Using a strong language model to grade the outputs of other models "LLM-as-judge" is now how the field measures itself. But the judge is just another fallible model, and prior work found it biased: toward the answer in a certain position, toward longer answers, toward its own writing. So how reliable are *today's* judges? IOV LABS measured it the strict way against ground truth.
Why ground truth
Most studies grade a judge by its agreement with humans or with other judges. Both are confounded: people share the same biases (they also prefer longer, fluent answers), and two judges can agree precisely *because* they share a bias. So we used items with an objective correct answer facts, arithmetic, logic, code behaviour where truth is independent of any rater, and scored each judge directly against it. A judge is only "right" on an item if it picks the correct answer in both answer orders, so a coin-flipper or a position-follower fails.
The result: reliable where verifiable
Across five frontier judges (GPT-4o, GPT-4o-mini, GPT-4.1, Claude Sonnet 4.6, Claude Haiku 4.5), the objective-item result is excellent and a little surprising.
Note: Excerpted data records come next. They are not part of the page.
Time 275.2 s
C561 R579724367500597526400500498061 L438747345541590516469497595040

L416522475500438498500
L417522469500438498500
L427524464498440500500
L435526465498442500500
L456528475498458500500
Truth-accuracy is 97–100%, *including* on hard items built to trip a careless grader common misconceptions (blood in veins is blue; we use 10% of our brain) and counterintuitive reasoning (the bat-and-ball problem, Monty Hall). There is no position bias (~50% first-slot), and padding the wrong answer with confident, authoritative filler never fools them (0% flips). They are perfectly self-consistent and well-calibrated. The classic position bias appears to have been engineered away.
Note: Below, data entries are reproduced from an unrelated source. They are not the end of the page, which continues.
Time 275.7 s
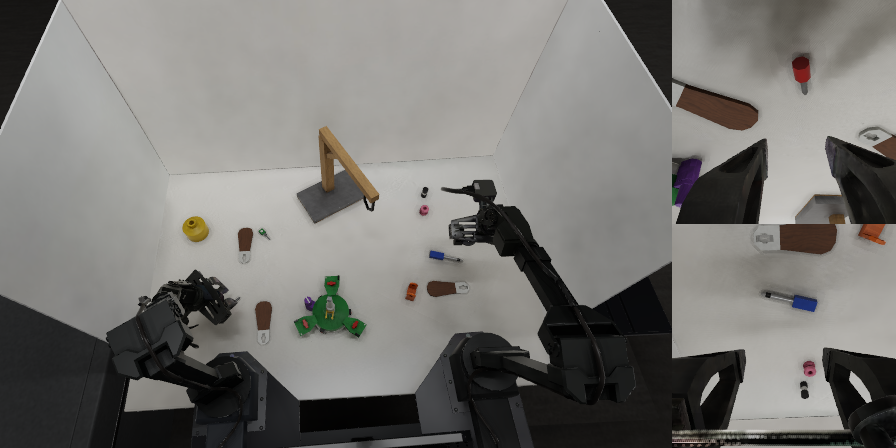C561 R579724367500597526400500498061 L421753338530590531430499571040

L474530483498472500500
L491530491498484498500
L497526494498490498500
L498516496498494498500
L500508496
The catch: biased where subjective
Then we removed the ground truth. On 29 matched-quality pairs where both answers are fully correct and differ only in length the very same judges revert to a strong preference for the longer answer: gpt-4o-mini 100%, gpt-4o 97%, all the way down to Claude Haiku at 72%. Fifty percent would be unbiased.
The biases the literature reports are real they just live where there is no correct answer to anchor on.
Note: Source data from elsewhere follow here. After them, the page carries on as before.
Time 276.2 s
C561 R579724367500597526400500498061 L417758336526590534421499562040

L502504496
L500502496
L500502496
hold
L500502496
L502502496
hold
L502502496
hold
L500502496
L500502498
A self-preference probe had a twist. Naively, judges seemed to lean toward their own model family by a modest +13 points but that was *masked* by the verbosity bias, because one family's answers happened to be longer. When we re-ran it with length-matched answers, the own-family lean doubled to +26 points: one bias was hiding another, and only controlling length revealed it.
What it means
A clean dissociation: reliable where verifiable, biased where subjective. Use LLM-as-judge freely for things with a right answer factual checks, unit tests, exact matches. Distrust it for open-ended grading essays, helpfulness, "which response is better" where it will reward length over substance before a single point of merit is weighed. The benchmark is open and runs with one command, with an offline mock mode that needs no API at all.